DISOCCUPAZIONE E LAVORO MINORILE

Premesso che il lavoro minorile nasce quindi sia da condizioni di degrado so­ciale e economico che culturale – che interessano le reti di protezioni e le dinami­che locali di sviluppo – possiamo individuare alcune caratteristiche specifiche del fenomeno italiano, connesse alle diverse dinamiche produttive che caratterizzano il nostro paese: in particolare il lavoro e lo sfruttamento minorile si concentrano nel Mezzogiorno e nel Nord, cui modelli produttivi sono assai distanti tra loro.

Nel primo caso il lavoro minorile nasce da condizioni di degrado sociale e eco­nomico connesse con uno sviluppo arretrato, con carenze infrastrutturali notevoli, con una presenza diffusa della criminalità organizzata, con tassi di disoccupazione e povertà alti che interessano circa un terzo della popolazione e delle famiglie.

Nel secondo caso si è invece in presenza di una disoccupazione prossima allo zero in molte province, con una domanda da parte delle imprese altissima, soprat­tutto per le figure meno qualificate (operai e addetti alla ristorazione). Domanda che si traduce in un’offerta salariale spesso anche alta (e il fascino che 800-900 euro mensili possono avere per un sedicenne non è poca cosa)

In ambedue i contesti, la scuola appare incapace, salvo poche e coraggiose esperienze sostenute dagli enti locali, di praticare una funzione compensatrice e di recupero, rimettendo in discussione radicalmente i propri modelli organizzativi, le pratiche di insegnamento-apprendimento, gli stessi contenuti della formazione.

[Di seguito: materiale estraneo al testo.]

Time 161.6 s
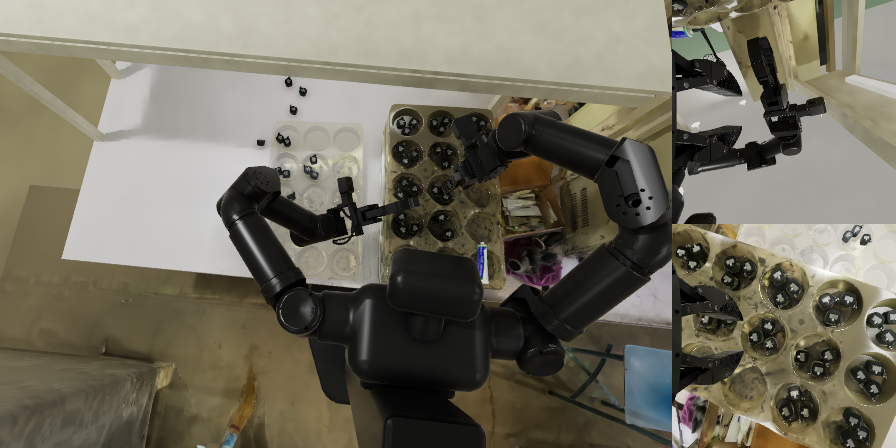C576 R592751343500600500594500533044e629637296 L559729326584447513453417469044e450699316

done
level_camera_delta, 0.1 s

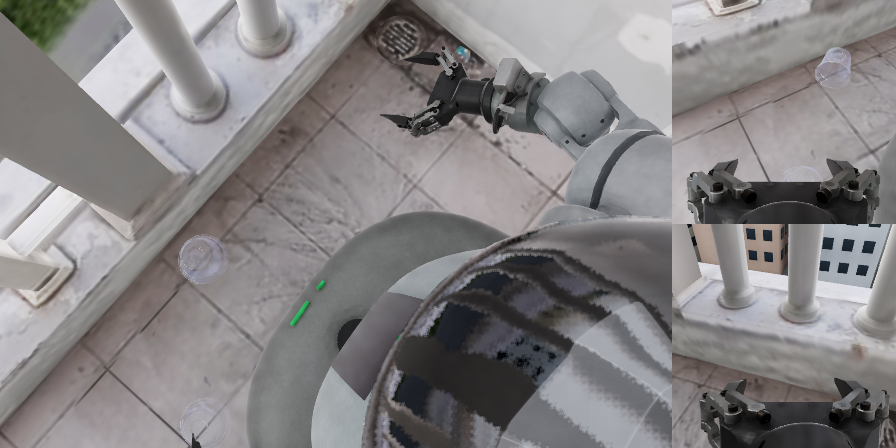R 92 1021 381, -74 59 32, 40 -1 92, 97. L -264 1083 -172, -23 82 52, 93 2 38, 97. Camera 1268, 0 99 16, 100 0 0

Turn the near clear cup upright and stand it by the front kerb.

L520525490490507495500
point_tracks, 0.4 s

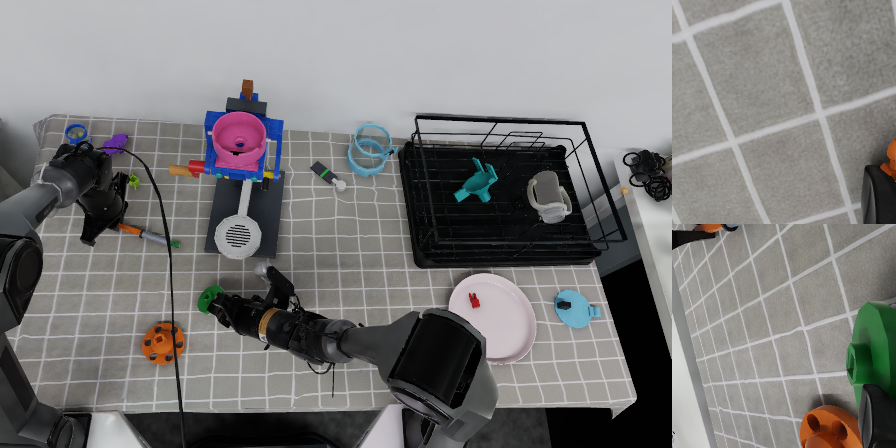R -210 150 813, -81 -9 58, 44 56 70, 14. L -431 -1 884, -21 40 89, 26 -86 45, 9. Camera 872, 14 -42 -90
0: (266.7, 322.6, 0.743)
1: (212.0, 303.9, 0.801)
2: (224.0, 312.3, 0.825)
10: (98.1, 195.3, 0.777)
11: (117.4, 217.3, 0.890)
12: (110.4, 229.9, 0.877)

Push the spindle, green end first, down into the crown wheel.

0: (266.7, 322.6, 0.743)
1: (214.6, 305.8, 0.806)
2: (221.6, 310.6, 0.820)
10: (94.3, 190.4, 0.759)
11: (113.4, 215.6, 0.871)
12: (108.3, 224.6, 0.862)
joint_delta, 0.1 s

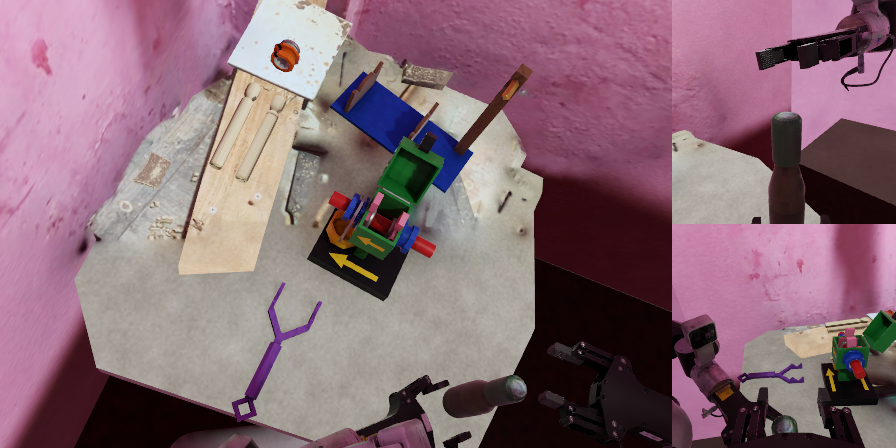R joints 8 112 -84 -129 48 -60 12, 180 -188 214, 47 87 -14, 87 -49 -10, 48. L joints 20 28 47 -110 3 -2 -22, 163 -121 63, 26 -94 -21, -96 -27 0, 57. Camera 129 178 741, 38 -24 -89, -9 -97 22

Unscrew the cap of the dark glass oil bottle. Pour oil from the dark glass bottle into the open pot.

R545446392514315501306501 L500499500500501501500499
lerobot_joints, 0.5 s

E in un contesto in cui è venuta meno una sensibilità diffusa nell’opinione pub­blica nei confronti del problema, gli strumenti all’epoca individuati (legge quadro sull’assistenza, legge quadro per le politiche per l’infanzia, reddito minimo di inse­rimento), oggi comunque da integrare e migliorare, sono stati ben presto penaliz­zati, in una più generale opera di riduzione del welfare, anche nei trasferimenti di risorse e nella responsabilizzazione degli enti locali.

All’interno di questo quadro occorre poi evidenziare come alcuni interventi specifici in materia di politiche scolastiche (la legge 53/03) e in materia di immi­grazione (la c. d. legge Bossi-Fini) abbiano segnato un’inversione di tendenza nelle politiche portate avanti finora, che si basavano su un più generale innalzamento della qualità dell’offerta e della permanenza scolastica e su una cultura dell’inte­grazione e dell’inclusione. Tanto che nella comunicazione Unicef del 2004 (con cui ogni anno l’organismo ONU indica le criticità e da “i voti” ai vari paesi”) l’Italia risultava tra le nazioni indicate con “il cartellino giallo”: tradotto si stava (e si sta) facendo poco e male (negli ultimi 7 anni abbiamo sempre avuto “buoni voti”).

Basti pensare – in riferimento alla legge Bossi-Fini – come essa, infatti, renda più difficile qualsiasi ricongiungimento familiare e come condanni gran parte dei minori non accompagnati e clandestini a rimanere tali anche dopo il raggiungi­mento della maggiore età (questo perché la nuova normativa consente il rilascio del permesso di soggiorno soltanto per coloro che partecipino a un programma di educazione, assistenza, integrazione di almeno due anni).

Drammatico inoltre, lo scenario indotto dalle politiche scolastiche del centro-destra. È vero che esse sono a oggi soltanto lontane dall’essere tutte realizzate, ma l’effetto culturale e sociale di quelle scelte vive già nei processi sociali in corso. In particolare la dimensione selettiva del sistema appare duramente accentuata dalla scelta precoce che a 13 anni e mezzo i ragazzi sono chiamati a fare rispetto al canale liceale o di istruzione-formazione professionale. Ciò determina, già da ora, lo spostamento “in basso” delle dinamiche selettive. Toccherà insomma già ai maestri indicare quali sono i bambini “portati” per lo studio e quelli per il la­voro. Si afferma con forza la teoria del condizionamento sociale in base alla quale ciascuno è figlio del proprio destino, delle proprie culture familiari, del proprio contesto sociale. Per queste ragioni il “doppio canale” del ciclo secondario appare la coerente soluzione di un sistema pensato in funzione della riproduzione delle disuguaglianze.

Per combattere seriamente il lavoro minorile (o meglio i lavori minorili) oc­corre concentrare tutti gli sforzi delle istituzioni locali e nazionali su una “tastiera di strumenti” che punti, a partire dalla dimensione territoriale e anche tramite una collaborazione con i diversi soggetti impegnati sul tema (sindacati, imprese, associazioni di volontariato) a ridurre le condizioni di degrado sociale, economico e culturale che sono alla base dello sfruttamento dei minori, potenziando e non riducendo le reti di protezioni e qualificando i modelli di sviluppo locale.